HC Deb 08 June 1993 vol 226 cc131-3
5. Mr. Merchant

To ask the Secretary of State for Health what plans she has to extend the GP fund-holding initiative.

The Secretary of State for Health (Mrs. Virginia Bottomley)

GP fund holding has shown itself to be an outstanding success, bringing many benefits to patients. There will be more to come. As the controller of the Audit Commission recently said, fund holding is leading the way, with many imaginative innovations which are good for the health of the population. One in four of the population now benefits from having a fund holder as his or her family doctor. With the numbers preparing to join the scheme from next April, we expect that figure to rise to one in three.

Mr. Merchant

Does my right hon. Friend agree that, for the reasons that she has given, the fund-holding initiative has proved to be particularly popular with both doctors and patients, as illustrated by the practice of Dr. Kenneth Scott in my constituency? Does she agree that one of the most important priorities now must be to ensure that the smaller practices are able to benefit fully from the fund-holding initiative? Would she care to tell the House what steps she is taking to enable that goal to be achieved?

Mrs. Bottomley

My hon. Friend is right. I am delighted to hear about the progress in his constituency. We should like to see more fund holders across London because they can pioneer new ways of helping patients. The challenge now is to extend the benefits of fund holding to as many general practitioners as possible and to encourage the creation of groups, consortiums and management arrangements. About 70 groups already operate and about 150 are likely to come through for next year.

Mr. Grocott

Is it too much to hope that the Secretary of State will consider the overwhelming evidence that the fund-holding system leads to a two-tier system for patients? Will she look at the evidence that I have sent to her on the issue? Even for this Government, is it not indefensible to treat people not on the basis of their medical need but sometimes on the basis of whether their GP is a fund holder or a non-fund holder? As the Government have made so many U-turns on so many issues, is it too much to hope that they will make one on fund holding?

Mrs. Bottomley

The Labour party likes to centralise control over all decisions. We believe in devolving responsibility. The general practitioner is the advocate for the patient. Fund holding enables GPs to back their decisions with money so that they can pioneer care that is closest to patients' needs. There are clear guidelines on common waiting lists and a requirement that the treatment of patients of fund holders should not disadvantage the patients of other general practitioners.
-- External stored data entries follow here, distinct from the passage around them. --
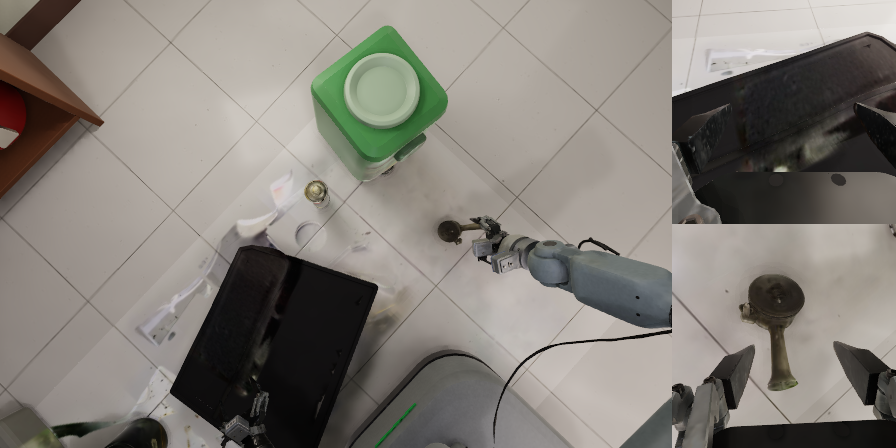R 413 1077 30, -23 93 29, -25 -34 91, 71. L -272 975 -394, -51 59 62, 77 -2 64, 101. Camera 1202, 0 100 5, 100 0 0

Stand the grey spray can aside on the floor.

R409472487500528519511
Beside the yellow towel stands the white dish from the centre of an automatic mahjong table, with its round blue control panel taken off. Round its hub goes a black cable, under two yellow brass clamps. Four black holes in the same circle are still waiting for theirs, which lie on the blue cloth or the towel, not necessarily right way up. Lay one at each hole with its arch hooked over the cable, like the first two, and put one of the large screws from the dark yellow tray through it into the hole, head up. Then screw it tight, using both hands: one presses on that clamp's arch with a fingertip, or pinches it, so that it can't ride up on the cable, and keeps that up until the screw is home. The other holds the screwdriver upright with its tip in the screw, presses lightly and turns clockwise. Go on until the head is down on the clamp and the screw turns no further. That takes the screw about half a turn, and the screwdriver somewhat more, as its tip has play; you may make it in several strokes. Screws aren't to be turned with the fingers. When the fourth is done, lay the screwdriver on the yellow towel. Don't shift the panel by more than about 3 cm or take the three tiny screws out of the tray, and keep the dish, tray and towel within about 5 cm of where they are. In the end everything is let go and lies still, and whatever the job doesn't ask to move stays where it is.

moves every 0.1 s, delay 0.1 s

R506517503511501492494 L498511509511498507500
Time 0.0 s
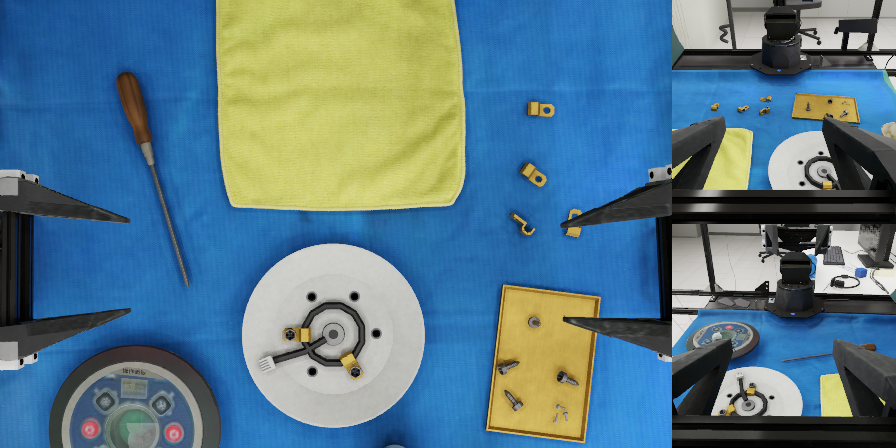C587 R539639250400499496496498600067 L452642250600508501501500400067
The real point is that all general practitioners should have the advantage of fund holding. The task now is for all general practitioners to use leverage through fund holding or by working with the district health authority as the purchaser to achieve continual improvements in the quality of treatment for their patients.

Mr. Allason

Does my right hon. Friend see a parallel between the opposition expressed by some general practitioners some time ago to generic medicines and the opposition that was experienced recently to fund holding? Is she aware that in the Torbay constituency the GP who was virulent in his opposition to fund holding is now a fund holder? Does she agree that the opposition that we saw to generic medicines and fund holding has vanished? Is not that an endorsement of the policy?

Mrs. Bottomley

My hon. Friend exactly characterises the position. Time and again, I meet fund holders who were initially cautious about the scheme but now say that it has profoundly redressed the previous balance of power in the health service. We believe in a health service in which patients, not institutions, come first. The general practitioner is the advocate on behalf of the patient. Once again, we see the Labour party promoting a sneering campaign of denigration which shows its hallowed principle of equal misery for all. It does not like excellence.

Mr. Burden

Would the Secretary of State care to consider the case of Dr. Zuckermann in my constituency, who referred a patient to a local orthopaedic hospital and received a reply that the patient could not be seen until January next year? He then received a telephone call saying, "Sorry, we did not realise that you were a fund-holding general practice. We can see the patient in four to six weeks." The hospital got it wrong because Dr. Zuckermann is not a fund-holding GP. Does not that prove that fund-holding GP systems are about queue-jumping and creating a two-tier health service?

Mrs. Bottomley

There are clear agreements with the profession about the way in which fund holding operates. The answer for the general practitioner involved is either to become a fund holder—[ Interruption.] I am pleased that in Birmingham, where there are many singlehanded practices or two-handed practices, there are several schemes to encourage them to form fund-holding practices. Alternatively, the answer for the general practitioner is to work with the district health authority to get the purchasing improvement that the fund holders are establishing.

Once again, the hon. Gentleman fails to recognise the dramatic achievements in reducing waiting times for everyone. We have now established a maximum waiting time for all hip, knee and cataract operations, so the length of time anyone waits for treatment is substantially less than it was in the long distant past when the Labour party was, regrettably, in power.